La colère bouillait dans le cœur d'Aubry. L'effort même qu'il faisait pour se contenir était un aliment à sa fureur. Méloir le regardait d'un air provocant.
— Et maintenant, reprit-il, je n'ai plus rien à te dire, mon pauvre cousin. Au revoir, et bien de la résignation je te souhaite. Quand nous nous retrouverons, je te présenterai à ma dame.
La rage du jeune homme fit explosion en ce moment. Toute idée de prudence avait disparu en lui.
— Lâche ! lâche ! lâche ! s'écria-t-il par trois fois en s'adossant contre la porte ; tu me retrouveras plus tôt que tu ne penses… et quand tu ouvriras la bouche pour tromper le noble vieillard et sa fille, mon épée te fera rentrer le mensonge dans la gorge !

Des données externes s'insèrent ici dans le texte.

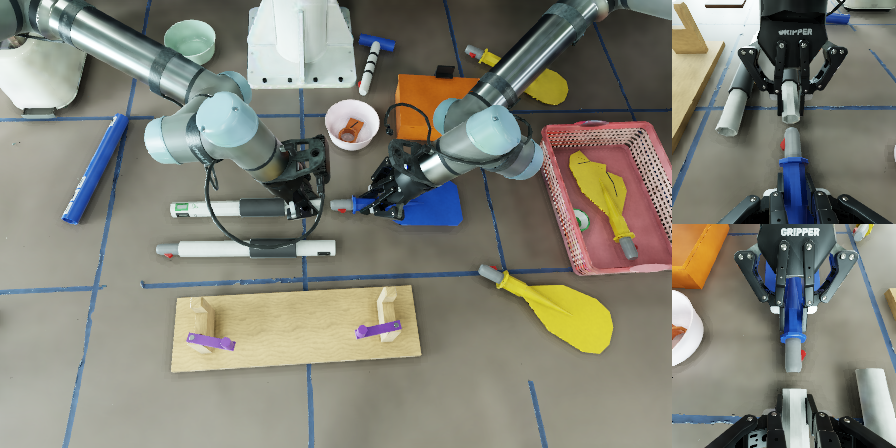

— Ah !… fit Méloir qui recula jusque sous la fenêtre. Aubry aurait voulu rappeler les paroles prononcées. Mais il n'était plus temps.
— Sarpebleu ! dit Méloir, j'étais venu un peu pour cela. Il paraît que nous avons, nous aussi, des rubriques ? Il regarda tout autour du cachot une seconde fois et plus attentivement. Aubry s'était recouché sur sa paille ; il ne parlait plus.
Aubry avait les mains libres ; plus d'une fois l'idée lui était venue de s'élancer sur le chevalier ; mais celui-ci était armé jusqu'aux dents, et Aubry n'avait rien pour se défendre.
Après qu'il eut fait son examen, Méloir grommela :
— Pas une fente où passer le doigt ! ce petit-là n'est pas un farfadet, pourtant !
— Ah ! fit-il en se ravisant ; la meurtrière ! Aubry tressaillit de la tête aux pieds. Méloir redressa sa grande taille, et comme sa tête n'atteignait pas encore la meurtrière, il sauta.